I captured a few images of the light’s flare when it rotated so the light pointed directly at me. Of course, I couldn’t just leave the image alone, I used Luminar Neo’s radial mask and Sunray tools to emphasize the light beams. Then I created a low-key image by simply lowering the exposure in Lightroom. For this image, the lens was set to 52 mm. On my Flickr site, I also provide this image with the correct exposure for you if you are interested in seeing the “true” amount of daylight as we exited the harbor.

The Lighthouse at Partridge Island
Closer view of the lighthouse.

I also captured a view of the lighthouse with my zoom lens set to 185 mm. I decided to use DxO’s Silver Efex 2 to process it into black-and-white. You can view the entire gallery of images in 2K HD on my Flickr site in the album here.

As we sailed away, I came to two conclusions, first that Saint John offers a combination of historical charm, natural beauty, and a thriving urban center. Secondly, I came to regret our original decision to bypass the Bay of Fundy, but that gives us an excuse to plan a future visit.

John Steiner

14 comments

  1. I think I would have chosen the Bay of Fundy option despite the length of the excursion, as it’s somewhere I’ve always wanted to see! But you seem to have had an interesting morning in St John 🙂 I really like your edit on that last lighthouse shot!

  2. Thank you John, lovely pictures and the Irish cross and telling me about all the Irish that died on the way over from Ireland. Did you just take this trip?

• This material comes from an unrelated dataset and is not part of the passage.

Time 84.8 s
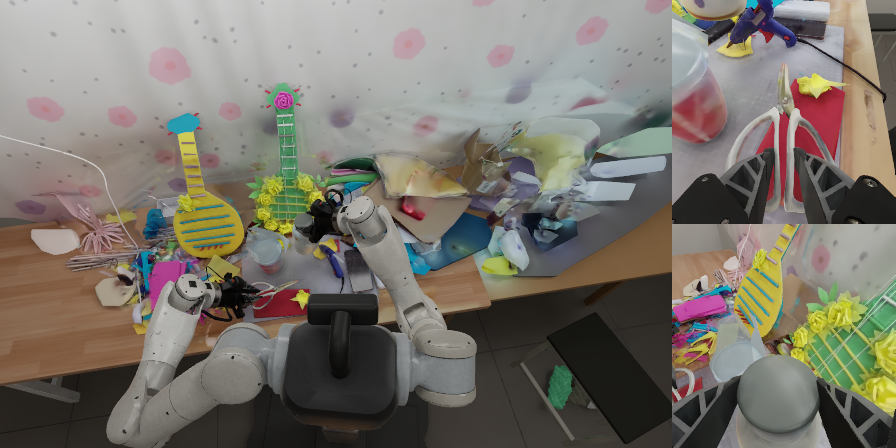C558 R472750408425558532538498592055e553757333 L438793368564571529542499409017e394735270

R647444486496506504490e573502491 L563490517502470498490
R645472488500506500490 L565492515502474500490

  3. I also missed the Bay of Fundy, actually I arrived just as the tide was coming in, too late. I found that the history of Saint John was very much linked to the Loyalists who came there in large numbers, upsetting the balance of the earlier population.

    • The story of the dedicated doctor was only a microcosm of what was happening. I didn’t learn a whole lot more about those early days in my short time there, but what I learned doing research for this post gave me some more background on the area.